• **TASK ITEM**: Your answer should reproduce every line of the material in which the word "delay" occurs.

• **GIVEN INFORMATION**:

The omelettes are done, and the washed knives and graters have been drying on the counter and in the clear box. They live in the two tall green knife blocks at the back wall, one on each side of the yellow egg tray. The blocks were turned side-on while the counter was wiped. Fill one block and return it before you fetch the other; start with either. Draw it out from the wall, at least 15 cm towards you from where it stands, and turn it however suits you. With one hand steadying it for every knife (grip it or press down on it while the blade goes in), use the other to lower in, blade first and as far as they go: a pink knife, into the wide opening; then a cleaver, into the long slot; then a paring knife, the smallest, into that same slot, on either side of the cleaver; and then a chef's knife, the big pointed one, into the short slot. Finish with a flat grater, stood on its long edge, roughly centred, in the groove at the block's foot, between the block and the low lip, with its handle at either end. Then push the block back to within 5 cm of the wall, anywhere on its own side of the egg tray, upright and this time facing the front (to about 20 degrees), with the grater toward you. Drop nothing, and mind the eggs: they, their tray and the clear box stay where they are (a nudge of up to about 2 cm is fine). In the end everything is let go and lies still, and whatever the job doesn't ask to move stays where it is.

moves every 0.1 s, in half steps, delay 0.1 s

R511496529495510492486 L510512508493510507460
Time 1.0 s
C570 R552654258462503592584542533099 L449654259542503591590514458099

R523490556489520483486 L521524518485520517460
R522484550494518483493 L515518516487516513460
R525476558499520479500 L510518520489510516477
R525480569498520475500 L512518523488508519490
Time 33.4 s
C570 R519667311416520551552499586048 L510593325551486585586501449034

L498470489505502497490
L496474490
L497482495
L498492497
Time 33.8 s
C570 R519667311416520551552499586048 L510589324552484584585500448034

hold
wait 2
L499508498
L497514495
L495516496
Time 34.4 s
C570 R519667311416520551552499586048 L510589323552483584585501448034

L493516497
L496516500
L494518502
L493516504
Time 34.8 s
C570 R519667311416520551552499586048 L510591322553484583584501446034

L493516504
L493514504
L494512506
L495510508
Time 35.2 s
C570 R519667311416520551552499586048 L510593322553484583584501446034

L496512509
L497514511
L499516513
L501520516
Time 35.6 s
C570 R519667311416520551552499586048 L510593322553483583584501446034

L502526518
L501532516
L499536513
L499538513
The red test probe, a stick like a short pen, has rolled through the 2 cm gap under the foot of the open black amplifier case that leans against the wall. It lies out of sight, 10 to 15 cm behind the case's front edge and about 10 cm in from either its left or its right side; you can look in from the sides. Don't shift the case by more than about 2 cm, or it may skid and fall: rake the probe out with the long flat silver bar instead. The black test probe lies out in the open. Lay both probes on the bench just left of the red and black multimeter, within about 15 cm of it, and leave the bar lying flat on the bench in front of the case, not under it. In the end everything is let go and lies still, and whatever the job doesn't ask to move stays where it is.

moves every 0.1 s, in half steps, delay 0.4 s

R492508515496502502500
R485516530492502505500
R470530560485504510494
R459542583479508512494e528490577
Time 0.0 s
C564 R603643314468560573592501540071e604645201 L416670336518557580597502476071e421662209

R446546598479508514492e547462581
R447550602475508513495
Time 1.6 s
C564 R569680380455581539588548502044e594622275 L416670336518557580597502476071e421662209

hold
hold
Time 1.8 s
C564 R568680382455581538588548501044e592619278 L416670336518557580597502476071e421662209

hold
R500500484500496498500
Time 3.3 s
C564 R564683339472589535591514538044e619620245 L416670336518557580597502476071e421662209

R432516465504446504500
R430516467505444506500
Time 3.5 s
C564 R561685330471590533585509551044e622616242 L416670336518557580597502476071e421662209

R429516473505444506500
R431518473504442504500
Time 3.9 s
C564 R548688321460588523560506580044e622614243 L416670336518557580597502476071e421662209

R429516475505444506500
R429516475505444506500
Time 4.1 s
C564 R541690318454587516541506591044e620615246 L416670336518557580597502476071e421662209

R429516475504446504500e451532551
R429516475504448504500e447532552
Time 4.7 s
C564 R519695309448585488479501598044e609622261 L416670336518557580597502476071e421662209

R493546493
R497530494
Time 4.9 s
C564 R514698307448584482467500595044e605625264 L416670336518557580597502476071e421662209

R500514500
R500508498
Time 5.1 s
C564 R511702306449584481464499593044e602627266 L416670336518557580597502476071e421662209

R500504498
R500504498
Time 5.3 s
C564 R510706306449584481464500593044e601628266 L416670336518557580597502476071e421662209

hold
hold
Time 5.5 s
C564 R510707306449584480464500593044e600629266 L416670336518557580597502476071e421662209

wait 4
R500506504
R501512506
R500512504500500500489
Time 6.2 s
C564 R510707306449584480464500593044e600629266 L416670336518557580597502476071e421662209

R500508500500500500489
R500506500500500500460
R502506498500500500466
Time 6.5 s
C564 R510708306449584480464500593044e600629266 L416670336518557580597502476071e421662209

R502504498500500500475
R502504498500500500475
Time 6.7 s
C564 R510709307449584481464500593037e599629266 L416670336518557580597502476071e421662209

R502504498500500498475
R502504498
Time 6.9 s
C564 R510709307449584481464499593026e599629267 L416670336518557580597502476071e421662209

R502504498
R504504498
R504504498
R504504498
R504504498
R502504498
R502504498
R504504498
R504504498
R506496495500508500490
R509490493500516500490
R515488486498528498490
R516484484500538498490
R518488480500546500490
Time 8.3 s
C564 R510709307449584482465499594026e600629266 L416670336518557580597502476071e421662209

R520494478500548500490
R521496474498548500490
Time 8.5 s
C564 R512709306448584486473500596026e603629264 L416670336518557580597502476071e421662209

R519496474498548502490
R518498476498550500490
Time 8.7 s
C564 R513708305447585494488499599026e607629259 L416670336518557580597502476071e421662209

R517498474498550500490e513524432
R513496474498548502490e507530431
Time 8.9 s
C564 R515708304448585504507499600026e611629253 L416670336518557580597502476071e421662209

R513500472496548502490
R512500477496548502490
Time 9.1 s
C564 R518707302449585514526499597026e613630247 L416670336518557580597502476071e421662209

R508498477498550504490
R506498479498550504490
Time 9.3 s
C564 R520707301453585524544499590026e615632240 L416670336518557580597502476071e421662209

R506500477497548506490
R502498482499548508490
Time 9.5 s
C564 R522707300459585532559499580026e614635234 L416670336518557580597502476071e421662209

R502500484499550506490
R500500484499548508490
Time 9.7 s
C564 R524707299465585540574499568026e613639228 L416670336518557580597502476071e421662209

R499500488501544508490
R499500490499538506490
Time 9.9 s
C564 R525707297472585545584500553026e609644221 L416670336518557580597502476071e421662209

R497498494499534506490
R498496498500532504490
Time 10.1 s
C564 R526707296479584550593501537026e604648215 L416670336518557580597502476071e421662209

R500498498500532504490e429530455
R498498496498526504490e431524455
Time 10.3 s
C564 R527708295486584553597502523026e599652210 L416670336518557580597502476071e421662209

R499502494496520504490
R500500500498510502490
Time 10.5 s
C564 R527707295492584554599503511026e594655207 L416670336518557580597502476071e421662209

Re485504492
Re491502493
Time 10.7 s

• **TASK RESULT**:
moves every 0.1 s, in half steps, delay 0.1 s
moves every 0.1 s, in half steps, delay 0.4 s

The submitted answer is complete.